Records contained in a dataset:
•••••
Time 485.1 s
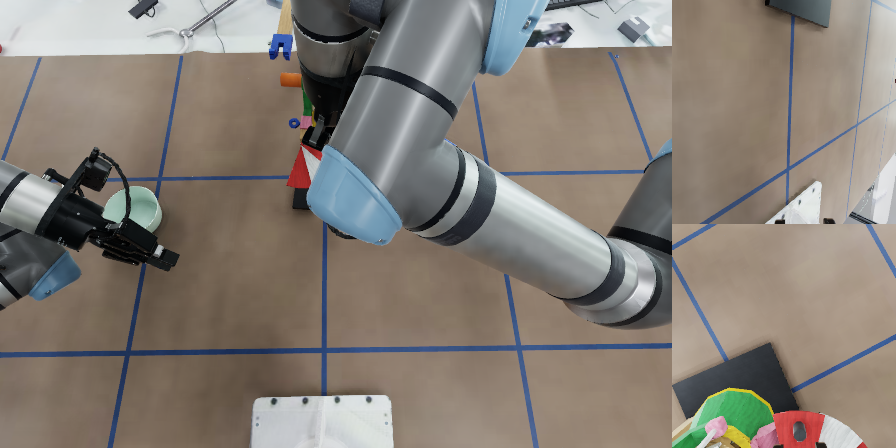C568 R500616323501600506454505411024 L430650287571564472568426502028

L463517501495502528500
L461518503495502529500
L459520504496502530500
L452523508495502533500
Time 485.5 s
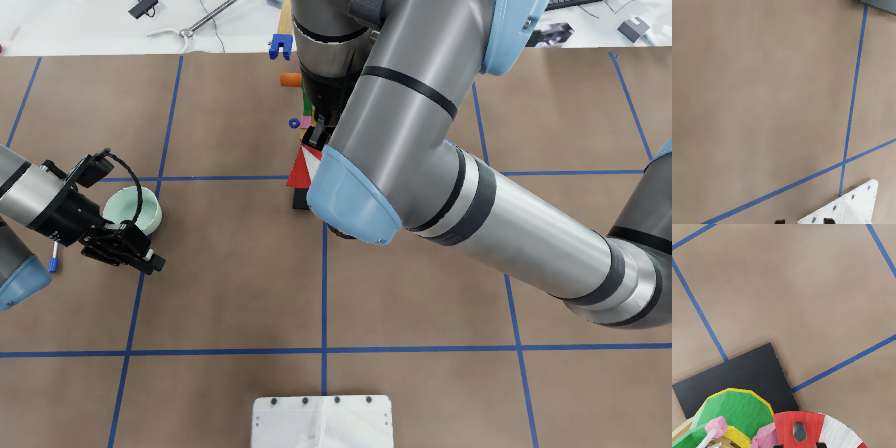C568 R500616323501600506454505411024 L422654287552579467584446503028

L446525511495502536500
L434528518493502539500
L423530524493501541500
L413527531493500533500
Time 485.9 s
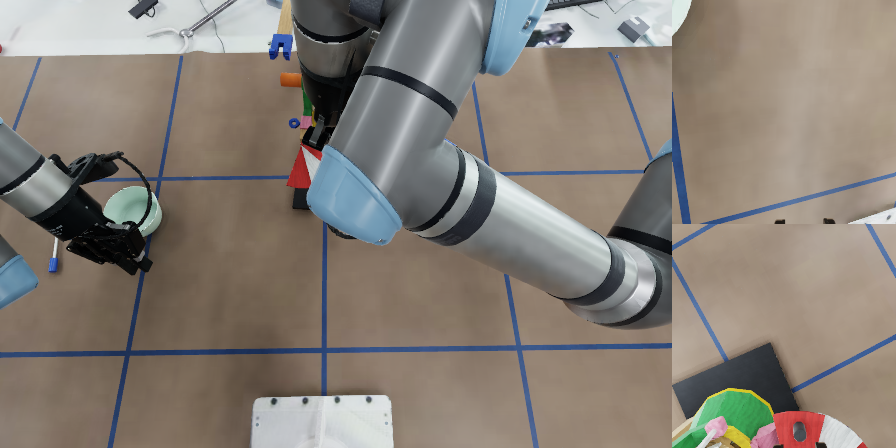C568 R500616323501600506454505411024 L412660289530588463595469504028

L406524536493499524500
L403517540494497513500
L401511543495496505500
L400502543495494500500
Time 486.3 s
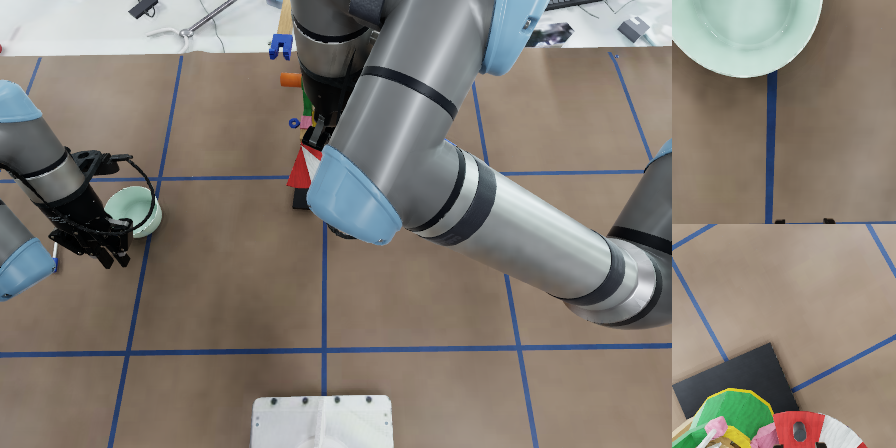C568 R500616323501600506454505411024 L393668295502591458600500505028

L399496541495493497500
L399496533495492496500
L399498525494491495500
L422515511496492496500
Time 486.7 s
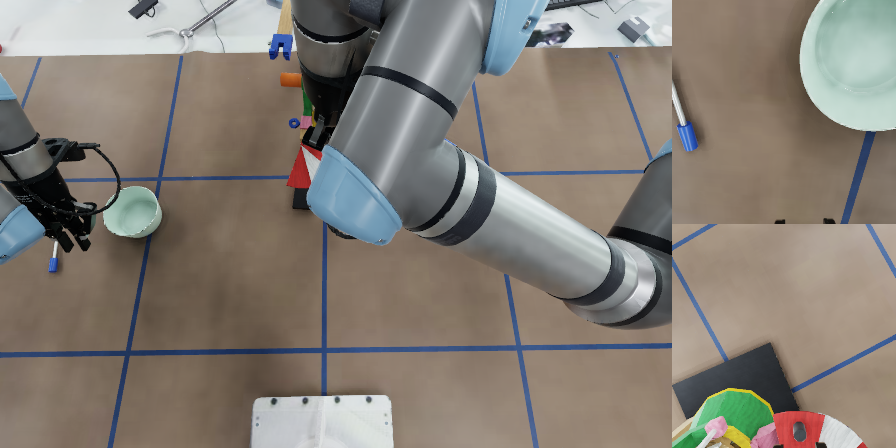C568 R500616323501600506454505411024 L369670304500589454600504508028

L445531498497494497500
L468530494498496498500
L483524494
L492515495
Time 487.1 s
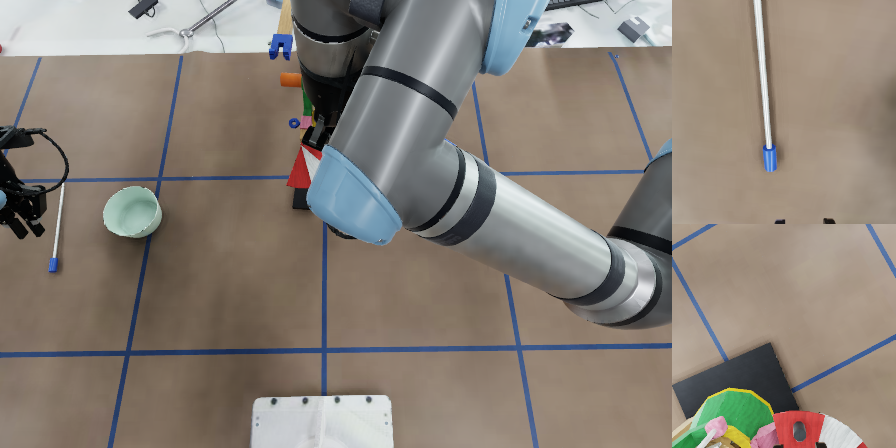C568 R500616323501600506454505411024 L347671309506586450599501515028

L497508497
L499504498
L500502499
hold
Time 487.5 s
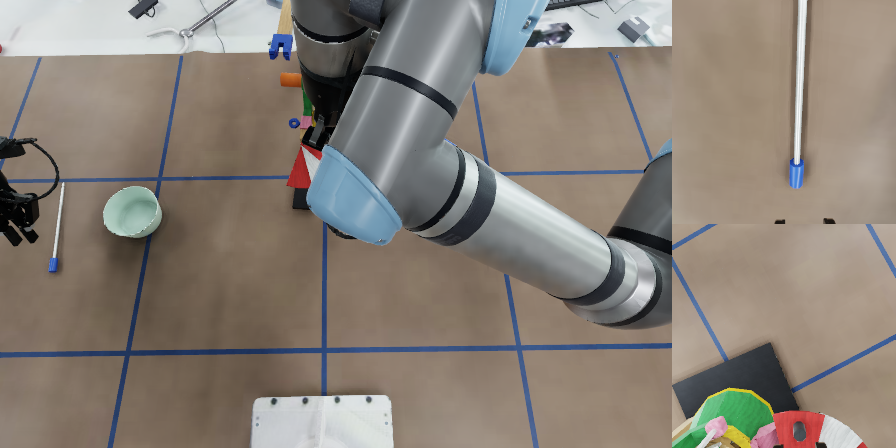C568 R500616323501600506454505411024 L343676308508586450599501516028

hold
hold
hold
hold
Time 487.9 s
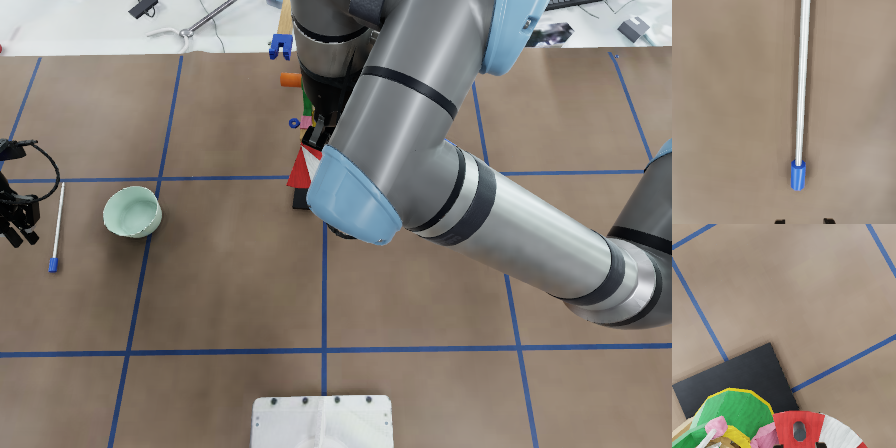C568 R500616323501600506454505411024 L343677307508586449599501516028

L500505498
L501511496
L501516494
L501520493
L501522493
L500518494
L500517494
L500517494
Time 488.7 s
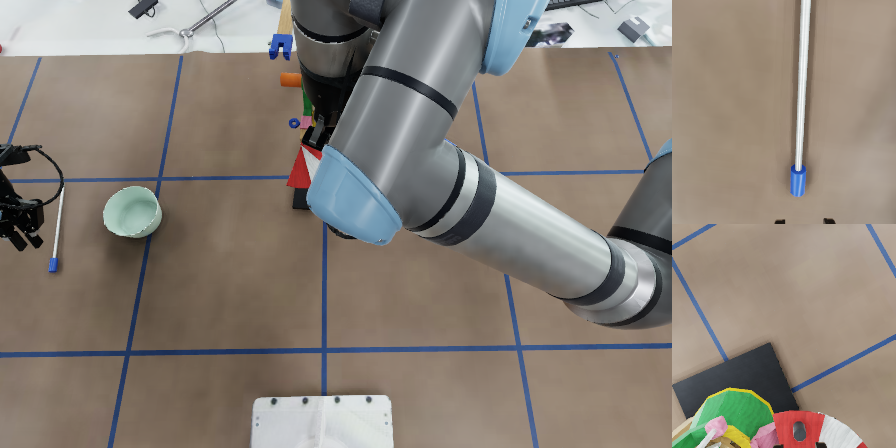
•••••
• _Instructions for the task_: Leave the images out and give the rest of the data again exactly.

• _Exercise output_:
Time 485.1 s
C568 R500616323501600506454505411024 L430650287571564472568426502028

L463517501495502528500
L461518503495502529500
L459520504496502530500
L452523508495502533500
Time 485.5 s
C568 R500616323501600506454505411024 L422654287552579467584446503028

L446525511495502536500
L434528518493502539500
L423530524493501541500
L413527531493500533500
Time 485.9 s
C568 R500616323501600506454505411024 L412660289530588463595469504028

L406524536493499524500
L403517540494497513500
L401511543495496505500
L400502543495494500500
Time 486.3 s
C568 R500616323501600506454505411024 L393668295502591458600500505028

L399496541495493497500
L399496533495492496500
L399498525494491495500
L422515511496492496500
Time 486.7 s
C568 R500616323501600506454505411024 L369670304500589454600504508028

L445531498497494497500
L468530494498496498500
L483524494
L492515495
Time 487.1 s
C568 R500616323501600506454505411024 L347671309506586450599501515028

L497508497
L499504498
L500502499
hold
Time 487.5 s
C568 R500616323501600506454505411024 L343676308508586450599501516028

hold
hold
hold
hold
Time 487.9 s
C568 R500616323501600506454505411024 L343677307508586449599501516028

L500505498
L501511496
L501516494
L501520493
L501522493
L500518494
L500517494
L500517494
Time 488.7 s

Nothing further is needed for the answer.